Angular model
With the iterations of large model technology, more large model technologies are being applied in different business scenarios.Rill Flow is designed to perform long running tasks that fully meet the characteristics of large model calls.
Rill Flow is able to take over large cloud models like ChatGPT, and can also handle large models for private deployment.
Exposure model via HTTP service
Big models usually reveal only C++ or python interfaces if direct cross-language calls are not friendly to business landing.
So we recommend using the HTTP protocol to encapsulate large model interfaces and FastAPI is a common HTTP framework for exposing large model interfaces.
Each model is deployed independently.
Each large model usually requires a specific software and hardware operating environment, while models and fine-tuned versions are rapidly iterating as a result of rapid developments in large modelling areas, where multiple large models are deployed within the same operating environment significantly increases the complexity of operations and models.

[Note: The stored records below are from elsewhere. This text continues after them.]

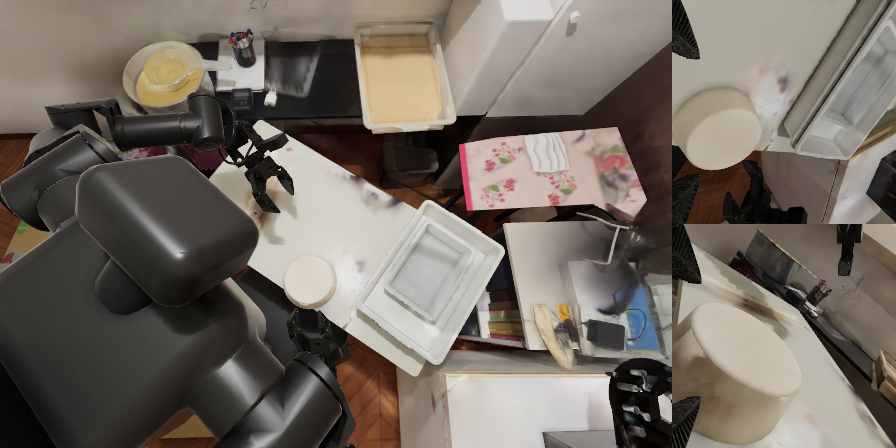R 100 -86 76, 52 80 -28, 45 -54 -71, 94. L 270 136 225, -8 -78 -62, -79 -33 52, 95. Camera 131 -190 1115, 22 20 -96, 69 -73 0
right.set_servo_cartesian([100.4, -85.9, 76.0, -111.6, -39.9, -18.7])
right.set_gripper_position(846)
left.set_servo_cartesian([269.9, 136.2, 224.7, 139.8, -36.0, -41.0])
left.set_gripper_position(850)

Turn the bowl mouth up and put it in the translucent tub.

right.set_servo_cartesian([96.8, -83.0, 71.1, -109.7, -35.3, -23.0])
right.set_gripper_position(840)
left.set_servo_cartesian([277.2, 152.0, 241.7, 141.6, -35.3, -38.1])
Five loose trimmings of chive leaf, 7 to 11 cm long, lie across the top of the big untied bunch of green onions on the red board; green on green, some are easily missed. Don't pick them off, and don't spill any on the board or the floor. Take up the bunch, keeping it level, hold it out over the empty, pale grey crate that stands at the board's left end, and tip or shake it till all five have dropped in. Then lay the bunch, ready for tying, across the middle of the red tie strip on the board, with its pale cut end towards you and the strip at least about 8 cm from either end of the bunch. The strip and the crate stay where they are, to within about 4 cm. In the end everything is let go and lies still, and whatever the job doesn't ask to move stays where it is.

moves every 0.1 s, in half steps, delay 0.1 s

We therefore recommend the use of a large model of environmental deployment when operating independently based on Docker, K8S technology.
On the contrary, independent deployment of each large model also implies a need for greater deployment capacity.
Distribution Storage
A large number of files may need to be pulled or produced when using a large type of image or video.

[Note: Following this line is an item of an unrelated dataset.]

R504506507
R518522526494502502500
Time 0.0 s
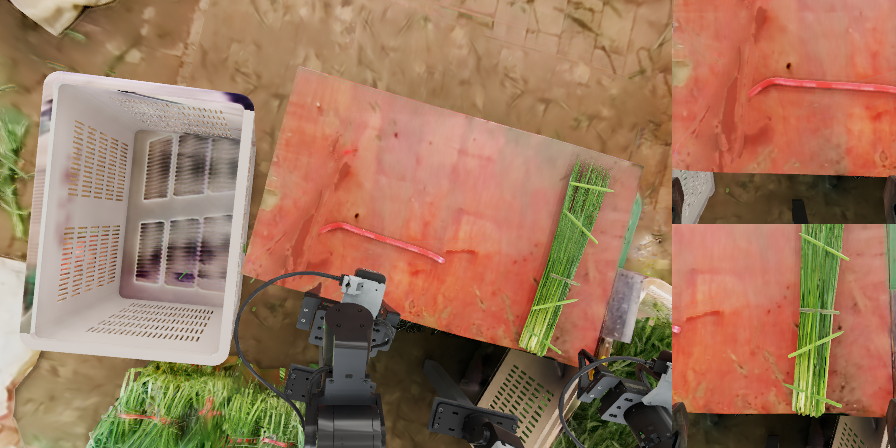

File storage is not supported by the Context mechanism of Rill Flow; if there is a need to share files between different tasks, a distribution storage service is introduced, and storage addresses are passed through the context mechanism between task nodes.
Serverless
Big models themselves are characterized by high deployment costs and low requests, and they can improve the efficiency of the GPU resources by matching large model services to Serverlessness.